Miguel Ylmaz
Saí do hospital ainda com o gosto dos lábios de Anny nos meus. Ela era meu ponto fraco e minha maior força, mas também o motivo pelo qual eu não poderia relaxar. Não quando o mundo ao meu redor parecia conspirar para me derrubar. Entrei no carro e, com um aceno rápido para meu motorista, seguimos para a empresa.
O caminho foi silencioso, minha mente presa em pensamentos. A presença de James, aquele médico desgraçado, ainda martelava na minha cabeça. Mas isso era o de menos. O verdadeiro problema estava no passado que eu tentava enterrar, mas que insistia em voltar à superfície.
Ao chegar à empresa, mal tive tempo de entrar na minha sala quando um dos meus seguranças apareceu com um pacote.
— Isso chegou agora, senhor.
Peguei o envelope, notando imediatamente que não era um simples recado. Meu nome estava escrito em letras grandes e firmes, mas era o perfume que o acompanhava que fez meu estômago revirar. Diana.
Abri o pacote com cuidado, revelando algumas fotos e um bilhete curto. As imagens mostravam lugares e pessoas que eu conhecia muito bem, arquivos confidenciais de casos que poderiam arruinar minha carreira e, mais importante, colocar Anny em perigo. O bilhete, simples e direto, dizia:
"Se quiser manter seu pequeno mundo intacto, me encontre."
Não foi preciso mais nada para entender o que estava acontecendo. Diana, a mulher que um dia pensei ser minha verdadeira paixão. Ela não era o tipo de pessoa que se mexia sem um propósito maior. E se estava aqui, era porque Kemal, o homem por trás de tantos dos meus problemas, a havia mandado.
Respirei fundo, segurando a raiva que borbulhava dentro de mim. Diana podia ser manipuladora, mas eu sabia jogar melhor.
— Preparem o carro — disse ao segurança, minha voz firme.
Pouco depois, estava diante do hotel onde ela estava hospedada. Não precisei muito para passar pela segurança, afinal, eu conhecia Diana melhor do que ninguém. Quando entrei na suíte, ela estava à minha espera, sentada na cama com um sorriso que poderia derreter qualquer homem.

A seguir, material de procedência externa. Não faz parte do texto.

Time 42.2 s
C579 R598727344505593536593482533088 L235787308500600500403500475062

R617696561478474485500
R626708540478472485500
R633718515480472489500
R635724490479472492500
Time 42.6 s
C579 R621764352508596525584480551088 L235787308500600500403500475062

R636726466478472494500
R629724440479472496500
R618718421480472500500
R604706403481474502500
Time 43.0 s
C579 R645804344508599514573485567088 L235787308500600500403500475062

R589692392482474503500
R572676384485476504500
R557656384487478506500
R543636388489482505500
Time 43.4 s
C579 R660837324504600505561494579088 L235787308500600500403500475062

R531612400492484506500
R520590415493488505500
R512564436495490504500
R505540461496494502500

Qualquer um, menos eu.
— Miguel... — ela começou, levantando-se com aquele ar de sedução. — Sabia que viria.
— E você sabia que eu não viria por você. — Minha resposta foi fria, calculada.
Antes que ela pudesse reagir, fiz sinal para meus homens entrarem. Eles seguraram Diana sem dificuldade, enquanto eu me aproximava com calma.
— O que está fazendo? — ela perguntou, sua voz agora carregada de preocupação.
— O que deveria ter feito desde o início.